The government of Catalonia, the semi-autonomous northeastern-most region of Spain, is scheduled to hold an independence referendum on 1 October. Despite heavy opposition from the government in Madrid, Catalan president Carles Puigdemont says the plebiscite will go ahead.
The Spanish government has deemed the referendum illegal and unconstitutional, resulting in arrests, raids and clashes between protesters and the police. Mariano Rajoy, the Spanish prime minister, has since stated that the referendum “won’t happen” after the seizing of millions of ballot papers and a crackdown on Catalan officials. Puigdemont has announced that regardless of voter turnout, a majority of the “yes” vote will result in a declaration of independence within 48 hours.
The stern reaction by the national government has caused not only much conflict within the region but also violations against media freedom.
On 9 September, Spanish police raided the headquarters of the Tarragona-based weekly magazine El Vallenc. Police were reportedly searching for material which might be used to support the vote for independence.
Francesc Fàbregas, the director for the magazine, later told reporters that police were looking for voting papers and ballots that could have been printed at the office. “We didn’t commit any crime. They didn’t take any voting papers because they didn’t find them.”
On 31 July, various reporters and photographers reported that they were insulted and threatened by Spanish unionists while they were covering a street protest in Barcelona where unionists and pro-Catalan independence demonstrators opposed each other.
About a hundred left-wing supporters of Catalan independence, summoned by anti-capitalist political party CUP, protested in front of the local police barracks. At the same time about a hundred Spanish right-wing supporters organised a counter-protest against the independence movement and supported the police.
Gemma Aguilera, a journalist for the news website El Món, received death threats as an unidentified protester shouted at her: “I will find you and kill you.” Protesters shouted at Aguilera using the word “bitch” and threatened another male reporter, telling him they would “cut [his] throat”.
Responding to these media violations, the Association of Catalan Journalists, a Barcelona-based organisation committed to protecting press freedoms in the region, released a statement reporting that since the beginning of the referendum they have “received complaints from journalists who have been coerced or forced to identify themselves during the coverage of events of public interest, pressured on writings and warned about their work”.
“These events constitute a serious and frontal attack on the freedom of expression and information. As professionals of journalism and communication, due to the respect for the society we serve and to whom we are responsible, we cannot allow silence to be the answer,” ACJ stated. “The fundamental rights of freedom of expression and information cannot be eroded, and the public and private media have the duty and the right to work freely to be able to inform about them.”
ACJ have since “demand[ed] the immediate halt” of the threats and obstructions.
Daniel Gascón, an editor for Letras Libres España, has explained in a recent article on the referendum that the Spanish authorities are simply employing its full legal arsenal to stop the unconstitutional referendum.

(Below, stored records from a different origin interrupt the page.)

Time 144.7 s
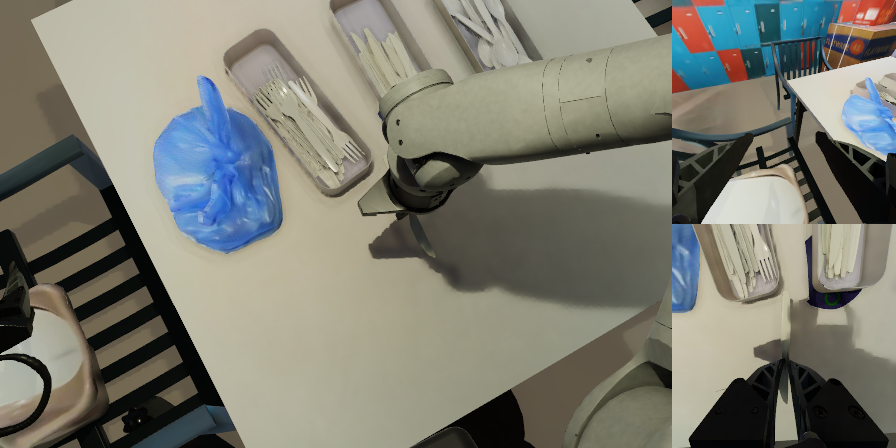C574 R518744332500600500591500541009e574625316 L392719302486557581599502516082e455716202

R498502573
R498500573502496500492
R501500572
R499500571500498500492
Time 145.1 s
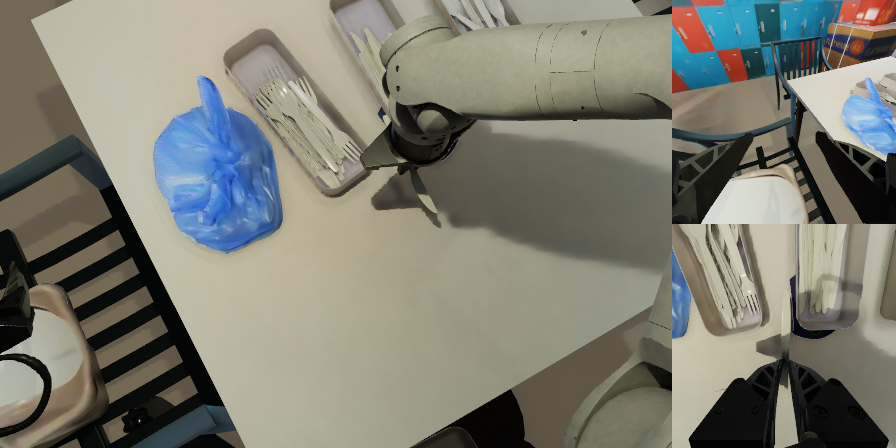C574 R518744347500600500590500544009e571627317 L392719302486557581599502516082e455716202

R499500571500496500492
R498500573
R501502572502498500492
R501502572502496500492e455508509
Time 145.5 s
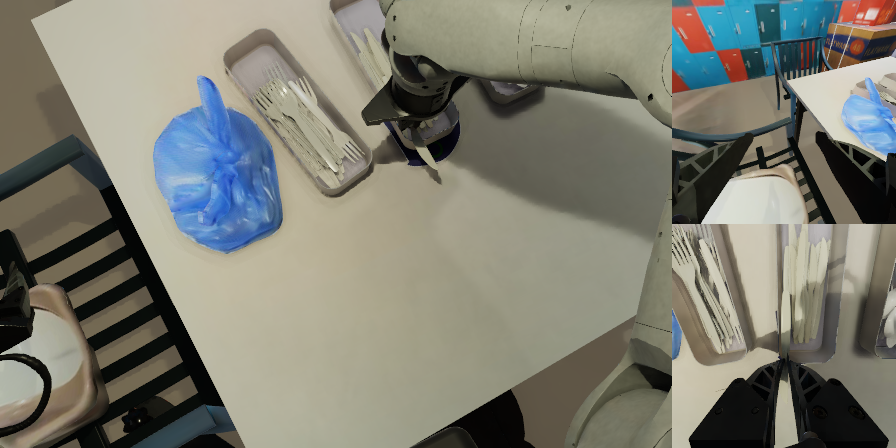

In a statement to Index on Censorship, Gascón said: “The Spanish government’s duty is to uphold the Constitution. The Spanish state has to protect the rights of its citizens – in doing so it must obviously respect its own laws, which consecrate the principle of freedom of expression.”
In regards to the Catalan media being a part of either side’s campaigning strategy, Gascón said that “public media in Catalonia have often assumed a partial point of view”, yet “there should be a conversation about the use of TV3 as a political instrument and about the promiscuity between the media and the political sphere”.
“In June the Catalan parliament passed a notion not to pay subsidies to media that did not publicize the referendum,” Gascón added. “In the last few months, there have been some worrying instances of journalists singled out by Catalan government officials.”
Reports submitted to Index on Censorship’s Mapping Media Freedom project regarding the referendum do not just show violations from unionists. Voices critical of the Catalan government have also been silenced in the heated run-up the referendum.
On 22 July, the Barcelona-based daily newspaper La Vanguardia did not publish a column written by writer and journalist Gregorio Morán in which he criticised the regional government of Catalonia.
The piece, entitled The Media of the National Movement (Los Medios del Movimiento Nacional), mentioned Márius Carol, the director of La Vanguardia, and quoted part of one of his articles.
Morán accused the Catalan media of receiving large sums of public money and added that it was no surprise to see them praising Catalan independence. He also called the Catalan government “corrupt” and described them as the “taliban who govern us”.
Morán was not given an explanation as to why his article was pulled.